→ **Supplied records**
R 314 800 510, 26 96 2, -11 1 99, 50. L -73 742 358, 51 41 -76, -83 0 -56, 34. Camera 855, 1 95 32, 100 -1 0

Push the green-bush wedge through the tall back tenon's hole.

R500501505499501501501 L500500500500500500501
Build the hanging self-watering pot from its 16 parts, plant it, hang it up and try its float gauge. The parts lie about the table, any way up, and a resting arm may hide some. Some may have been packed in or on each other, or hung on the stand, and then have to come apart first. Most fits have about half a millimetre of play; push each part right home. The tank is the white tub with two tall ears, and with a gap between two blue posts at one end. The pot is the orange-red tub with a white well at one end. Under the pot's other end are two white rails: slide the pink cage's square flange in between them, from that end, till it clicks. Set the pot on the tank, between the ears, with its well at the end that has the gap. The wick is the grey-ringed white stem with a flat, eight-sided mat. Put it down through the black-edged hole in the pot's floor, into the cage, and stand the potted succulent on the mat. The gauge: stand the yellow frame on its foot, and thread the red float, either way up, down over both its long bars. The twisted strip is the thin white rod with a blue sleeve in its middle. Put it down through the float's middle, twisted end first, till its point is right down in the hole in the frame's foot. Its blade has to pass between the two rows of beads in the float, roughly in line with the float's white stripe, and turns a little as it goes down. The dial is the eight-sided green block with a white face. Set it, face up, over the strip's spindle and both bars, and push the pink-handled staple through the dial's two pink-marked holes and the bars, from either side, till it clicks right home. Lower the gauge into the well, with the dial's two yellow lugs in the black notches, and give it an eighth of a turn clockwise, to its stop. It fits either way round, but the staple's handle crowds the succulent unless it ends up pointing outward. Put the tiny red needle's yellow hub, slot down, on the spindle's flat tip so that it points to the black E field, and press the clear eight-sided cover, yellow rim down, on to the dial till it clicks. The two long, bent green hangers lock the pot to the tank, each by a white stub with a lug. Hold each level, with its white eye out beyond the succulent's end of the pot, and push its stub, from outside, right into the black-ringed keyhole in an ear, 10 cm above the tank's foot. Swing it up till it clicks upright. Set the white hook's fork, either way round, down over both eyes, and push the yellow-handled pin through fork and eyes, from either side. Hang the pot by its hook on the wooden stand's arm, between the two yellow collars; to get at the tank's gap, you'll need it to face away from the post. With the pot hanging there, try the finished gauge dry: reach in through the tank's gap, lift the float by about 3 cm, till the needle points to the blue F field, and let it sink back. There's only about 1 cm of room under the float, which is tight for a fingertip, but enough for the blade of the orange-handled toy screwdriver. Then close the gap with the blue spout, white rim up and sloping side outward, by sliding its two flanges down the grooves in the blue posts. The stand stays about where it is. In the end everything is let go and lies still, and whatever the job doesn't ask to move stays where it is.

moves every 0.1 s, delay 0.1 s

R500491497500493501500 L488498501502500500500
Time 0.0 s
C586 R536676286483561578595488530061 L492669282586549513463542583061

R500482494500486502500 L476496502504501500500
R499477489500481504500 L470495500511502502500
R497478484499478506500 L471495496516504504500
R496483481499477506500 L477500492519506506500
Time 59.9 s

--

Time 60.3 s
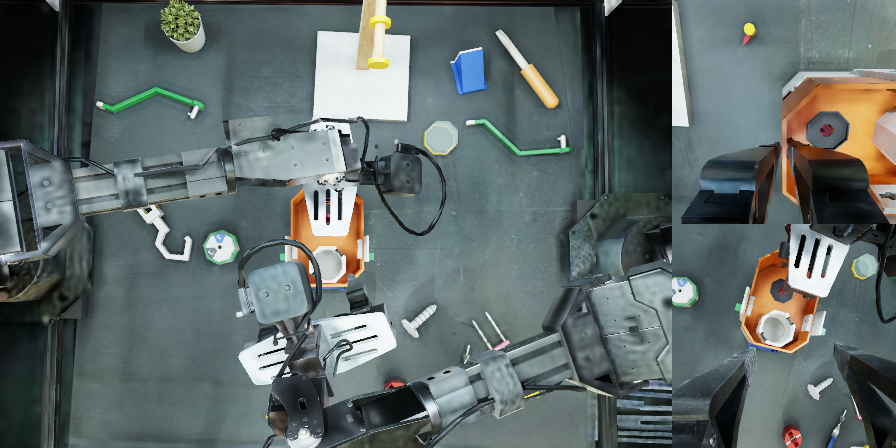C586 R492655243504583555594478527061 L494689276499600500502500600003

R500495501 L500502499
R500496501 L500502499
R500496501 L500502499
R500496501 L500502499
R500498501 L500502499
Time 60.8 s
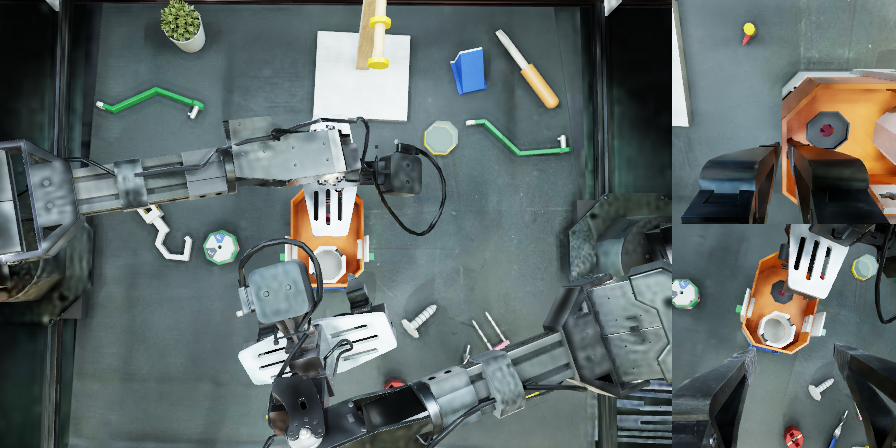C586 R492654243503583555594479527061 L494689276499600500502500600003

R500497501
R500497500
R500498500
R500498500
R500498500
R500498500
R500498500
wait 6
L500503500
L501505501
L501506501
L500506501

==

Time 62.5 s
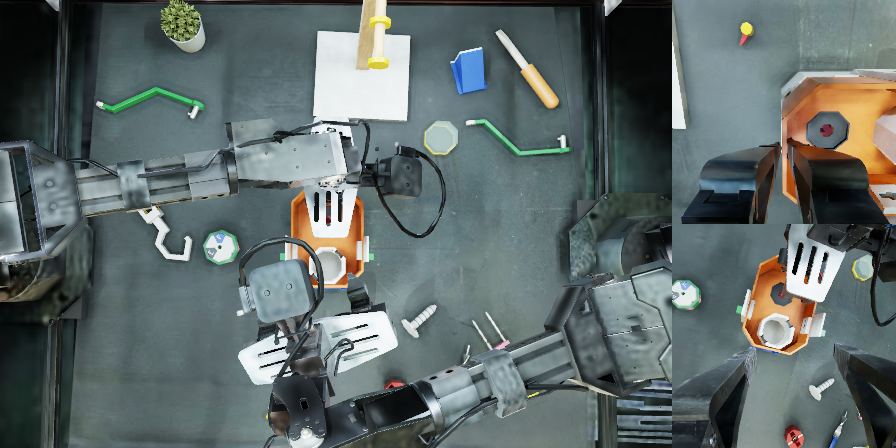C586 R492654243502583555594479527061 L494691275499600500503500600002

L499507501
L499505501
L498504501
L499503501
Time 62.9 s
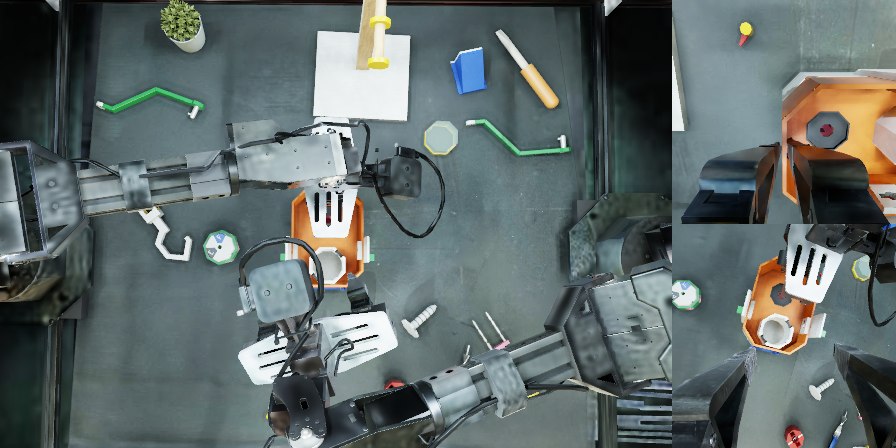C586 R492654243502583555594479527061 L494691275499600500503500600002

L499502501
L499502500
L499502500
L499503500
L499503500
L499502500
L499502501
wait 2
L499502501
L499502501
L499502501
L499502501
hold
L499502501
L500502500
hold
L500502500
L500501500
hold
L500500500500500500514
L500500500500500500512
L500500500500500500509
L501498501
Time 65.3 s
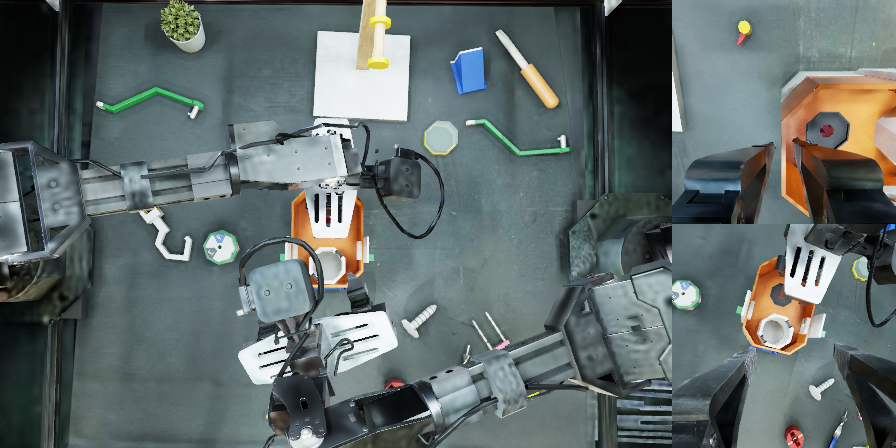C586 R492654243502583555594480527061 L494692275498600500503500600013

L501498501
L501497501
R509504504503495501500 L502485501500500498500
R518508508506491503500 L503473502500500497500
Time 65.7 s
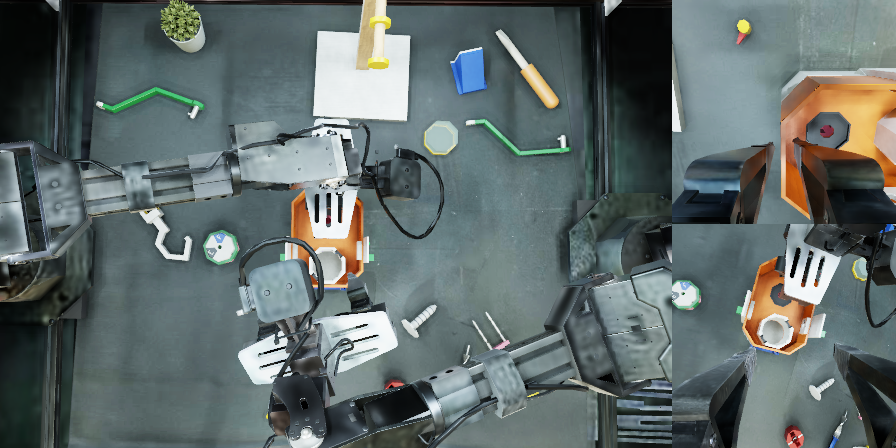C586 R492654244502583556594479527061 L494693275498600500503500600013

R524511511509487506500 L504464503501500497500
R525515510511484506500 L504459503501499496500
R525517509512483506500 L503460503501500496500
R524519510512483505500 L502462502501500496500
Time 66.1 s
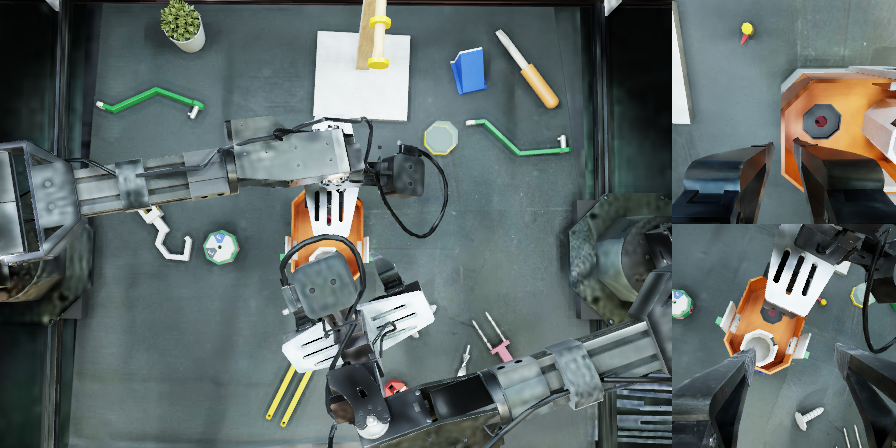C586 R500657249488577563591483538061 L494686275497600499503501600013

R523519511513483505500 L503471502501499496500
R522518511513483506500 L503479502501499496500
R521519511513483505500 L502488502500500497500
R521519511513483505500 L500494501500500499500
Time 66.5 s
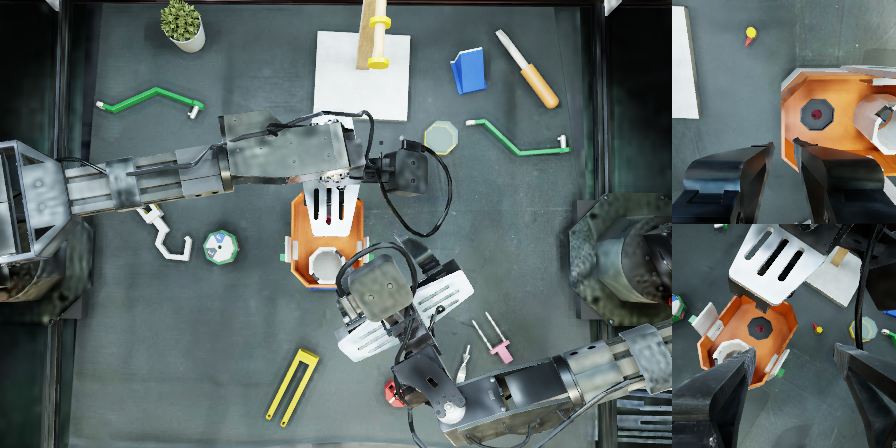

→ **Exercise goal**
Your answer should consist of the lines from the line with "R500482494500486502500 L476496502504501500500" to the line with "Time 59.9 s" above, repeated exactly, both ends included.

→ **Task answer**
R500482494500486502500 L476496502504501500500
R499477489500481504500 L470495500511502502500
R497478484499478506500 L471495496516504504500
R496483481499477506500 L477500492519506506500
Time 59.9 s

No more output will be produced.